Queens University Journal
Soft-spoken and well-mannered, the voice on the other end of the phone isn’t what people typically see as someone who enjoys BDSM — a practice that encompasses bondage, discipline, domination, submission, sadism and masochism.
I’m speaking with Gaelach, a single mother in her 40s. She has a nine-to-five job and, now that the summer weather is here, regularly attends barbecues with family and friends.
Gaelach is her “scene name” — an alias used by those who wish to protect their identity for what’s often still seen as a sexual taboo.
Gaelach and her partner Renshu regularly engage in BDSM in the bedroom.
“We met through friends who were also into BDSM,” Gaelach said. It was a friend that first introduced her to the BDSM community.
“That person had recognized in conversation … things I had said about the way I thought [and] the way I felt about things,” she said. “[They] recognized that I was a person who might be on a different side of things, and who kind of exposed me to the community very gently.”
Gaelach and Renshu are part of the Kingston Kinksters, a group of people with similar alternative sexual interests.
The umbrella term of BDSM covers a wide variety of activities. It can range from restraints and blindfolds to psychologically humiliating actions — like using degrading comments in bed. The common factor here is that use of these consensual actions end in sexual arousal.
The Kingston Kinksters provide social and emotional support for people interested in BDSM. The group was started in early 2011 and now has upwards of 250 people involved, including some Queen’s students.

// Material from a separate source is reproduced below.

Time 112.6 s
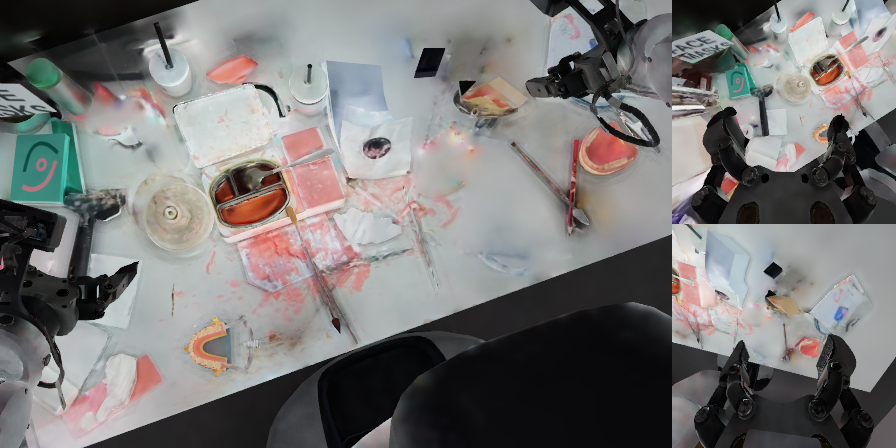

“They provide a lot of education and activism and fundraising in the local community so that people who practice alternative sexuality aren’t persecuted because of their forms of expression,” she said.
Outside of these communities, Gaelach has faced the cold shoulder from her peers.
“I personally have experienced some difficulty because of my choices [from] people who have found out just through conversation … or they suspect something,” she said. “Not everyone takes it well.” ...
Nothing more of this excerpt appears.